Er, okay, that was right. Bad example, let me try again.

> ME

> what is 2233322223333 + 387299177?

> ChatGPT

> The sum of 2233322223333 and 387299177 is 2233322610510.

WRONG! It's actually 2233709522510. That's 6 digits out and almost 0.02% smaller than the actual answer!

If you take a more open minded view I think it's fair to say ChatGPT basically does know arithmetic, but its reward function probably didn't prioritise arithmetic precision in the same way a decade of schooling does for us humans. For ChatGPT having a few digits wrong in an arithmetic problem is probably less important that its reply containing that sum being slightly improperly worded.

I guess what I'm saying is that I'm not sure I quite agree with the author that LLMs don't do arithmetic at all. It's not that they're trying to guess the next word without arithmetic, but more that they're not doing arithmetic the same as we humans do it. Which is may have been the point the author was making... I'm not really sure.

SkyPuncher|2 years ago

LLMs are bad at math because they don't actually understand the rules of math.

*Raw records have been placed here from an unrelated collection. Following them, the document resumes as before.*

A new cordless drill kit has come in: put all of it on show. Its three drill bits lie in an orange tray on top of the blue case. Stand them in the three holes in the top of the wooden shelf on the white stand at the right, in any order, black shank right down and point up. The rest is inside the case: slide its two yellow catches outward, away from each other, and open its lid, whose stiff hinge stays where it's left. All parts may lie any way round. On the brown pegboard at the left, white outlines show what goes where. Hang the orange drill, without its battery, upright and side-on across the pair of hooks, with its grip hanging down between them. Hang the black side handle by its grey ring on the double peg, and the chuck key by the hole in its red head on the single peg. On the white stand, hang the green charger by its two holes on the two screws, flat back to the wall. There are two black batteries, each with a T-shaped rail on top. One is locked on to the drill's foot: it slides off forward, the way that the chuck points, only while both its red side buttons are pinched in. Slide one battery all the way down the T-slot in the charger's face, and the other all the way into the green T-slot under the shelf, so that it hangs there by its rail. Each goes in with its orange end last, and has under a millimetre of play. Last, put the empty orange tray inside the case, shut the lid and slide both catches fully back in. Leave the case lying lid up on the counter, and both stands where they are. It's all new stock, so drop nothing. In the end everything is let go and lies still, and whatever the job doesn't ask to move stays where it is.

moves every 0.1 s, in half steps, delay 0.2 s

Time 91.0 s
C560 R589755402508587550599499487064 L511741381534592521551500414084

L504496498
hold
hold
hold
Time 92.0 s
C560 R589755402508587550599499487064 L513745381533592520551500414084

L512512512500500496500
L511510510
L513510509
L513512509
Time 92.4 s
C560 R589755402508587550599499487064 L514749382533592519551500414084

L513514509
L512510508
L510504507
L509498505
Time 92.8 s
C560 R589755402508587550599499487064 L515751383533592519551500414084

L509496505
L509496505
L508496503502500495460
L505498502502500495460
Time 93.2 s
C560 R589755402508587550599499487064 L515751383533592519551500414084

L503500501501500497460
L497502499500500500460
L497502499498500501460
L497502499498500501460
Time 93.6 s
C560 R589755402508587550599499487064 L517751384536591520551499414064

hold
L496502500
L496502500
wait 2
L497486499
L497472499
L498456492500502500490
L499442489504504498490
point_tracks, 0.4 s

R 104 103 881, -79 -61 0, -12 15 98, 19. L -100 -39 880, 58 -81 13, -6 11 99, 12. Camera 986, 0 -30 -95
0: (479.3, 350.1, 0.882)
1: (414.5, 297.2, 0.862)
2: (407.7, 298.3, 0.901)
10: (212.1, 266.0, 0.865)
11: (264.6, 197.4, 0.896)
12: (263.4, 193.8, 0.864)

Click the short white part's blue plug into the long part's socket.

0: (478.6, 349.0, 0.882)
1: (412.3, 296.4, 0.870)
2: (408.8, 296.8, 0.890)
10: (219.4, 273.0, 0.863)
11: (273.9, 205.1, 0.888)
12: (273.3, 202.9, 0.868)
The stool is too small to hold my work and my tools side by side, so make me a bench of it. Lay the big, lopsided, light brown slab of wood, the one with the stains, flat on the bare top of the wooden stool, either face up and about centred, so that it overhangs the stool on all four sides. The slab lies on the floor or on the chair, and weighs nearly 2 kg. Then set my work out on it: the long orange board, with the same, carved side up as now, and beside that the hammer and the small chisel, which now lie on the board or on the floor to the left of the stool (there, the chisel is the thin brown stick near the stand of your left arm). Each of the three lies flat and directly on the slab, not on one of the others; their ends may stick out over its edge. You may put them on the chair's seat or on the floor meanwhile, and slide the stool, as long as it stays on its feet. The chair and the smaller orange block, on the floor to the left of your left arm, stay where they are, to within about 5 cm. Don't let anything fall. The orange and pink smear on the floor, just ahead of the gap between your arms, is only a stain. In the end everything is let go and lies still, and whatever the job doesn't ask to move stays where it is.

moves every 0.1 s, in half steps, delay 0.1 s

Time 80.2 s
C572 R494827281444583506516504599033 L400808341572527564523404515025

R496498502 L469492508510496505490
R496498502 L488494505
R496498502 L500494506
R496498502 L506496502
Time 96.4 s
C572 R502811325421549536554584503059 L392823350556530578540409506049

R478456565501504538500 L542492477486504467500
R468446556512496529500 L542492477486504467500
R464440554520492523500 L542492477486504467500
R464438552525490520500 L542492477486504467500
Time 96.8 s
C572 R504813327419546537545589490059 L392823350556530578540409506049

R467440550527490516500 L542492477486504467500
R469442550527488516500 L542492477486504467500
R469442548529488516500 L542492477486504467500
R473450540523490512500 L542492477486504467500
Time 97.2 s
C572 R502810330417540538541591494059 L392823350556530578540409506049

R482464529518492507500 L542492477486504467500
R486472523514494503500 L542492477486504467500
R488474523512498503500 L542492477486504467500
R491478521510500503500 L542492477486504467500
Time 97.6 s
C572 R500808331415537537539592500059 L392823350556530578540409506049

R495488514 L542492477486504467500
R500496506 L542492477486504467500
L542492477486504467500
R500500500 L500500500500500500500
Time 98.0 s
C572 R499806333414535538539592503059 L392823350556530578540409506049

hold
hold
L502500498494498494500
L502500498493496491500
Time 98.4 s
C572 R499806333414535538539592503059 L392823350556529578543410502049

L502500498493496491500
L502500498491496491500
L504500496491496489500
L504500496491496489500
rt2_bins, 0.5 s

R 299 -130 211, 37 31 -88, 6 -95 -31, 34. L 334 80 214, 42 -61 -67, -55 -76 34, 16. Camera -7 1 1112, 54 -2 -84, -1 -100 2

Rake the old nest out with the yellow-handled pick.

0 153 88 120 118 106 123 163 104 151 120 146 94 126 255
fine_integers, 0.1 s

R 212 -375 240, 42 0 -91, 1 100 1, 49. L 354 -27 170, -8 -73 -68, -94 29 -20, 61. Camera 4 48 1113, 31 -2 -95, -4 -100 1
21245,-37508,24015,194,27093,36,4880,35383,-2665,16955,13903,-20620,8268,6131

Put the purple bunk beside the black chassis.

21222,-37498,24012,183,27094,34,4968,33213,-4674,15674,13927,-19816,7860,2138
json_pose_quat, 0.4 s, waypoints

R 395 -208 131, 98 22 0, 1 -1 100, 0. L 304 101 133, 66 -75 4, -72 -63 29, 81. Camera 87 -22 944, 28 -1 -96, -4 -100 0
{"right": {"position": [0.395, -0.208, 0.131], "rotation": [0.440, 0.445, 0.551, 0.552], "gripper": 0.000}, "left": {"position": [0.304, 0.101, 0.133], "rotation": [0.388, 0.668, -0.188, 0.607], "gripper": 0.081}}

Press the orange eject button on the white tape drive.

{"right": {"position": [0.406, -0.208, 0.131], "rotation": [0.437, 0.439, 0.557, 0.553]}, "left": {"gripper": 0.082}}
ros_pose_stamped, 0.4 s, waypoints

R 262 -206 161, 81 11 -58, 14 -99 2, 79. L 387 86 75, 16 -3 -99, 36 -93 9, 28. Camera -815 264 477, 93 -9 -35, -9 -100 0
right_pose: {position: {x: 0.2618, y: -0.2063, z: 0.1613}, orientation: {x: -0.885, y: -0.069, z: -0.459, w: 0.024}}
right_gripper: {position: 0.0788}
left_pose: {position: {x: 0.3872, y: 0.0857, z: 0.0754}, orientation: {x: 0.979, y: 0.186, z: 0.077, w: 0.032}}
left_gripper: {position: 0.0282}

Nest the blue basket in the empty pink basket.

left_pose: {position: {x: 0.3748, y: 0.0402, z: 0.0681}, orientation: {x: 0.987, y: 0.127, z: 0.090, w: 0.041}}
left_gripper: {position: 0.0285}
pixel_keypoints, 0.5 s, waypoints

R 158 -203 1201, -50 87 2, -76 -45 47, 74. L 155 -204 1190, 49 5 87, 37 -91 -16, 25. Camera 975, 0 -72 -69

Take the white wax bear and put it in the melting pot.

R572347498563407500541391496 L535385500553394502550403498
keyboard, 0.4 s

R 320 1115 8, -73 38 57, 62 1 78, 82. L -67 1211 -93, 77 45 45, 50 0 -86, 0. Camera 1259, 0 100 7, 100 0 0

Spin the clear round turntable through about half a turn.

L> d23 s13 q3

They can write code to do math, but without code they can only estimate how likely a series of numbers are to be seen together.

They're very likely to get things like 2+2=4 correct because that's probably unique and common in their training data. They're unlikely to get two random numbers correct because it doesn't actually know what those numbers mean.

Tainnor|2 years ago

The exactness matters, though. Unless you'd like things like encryption to stop working.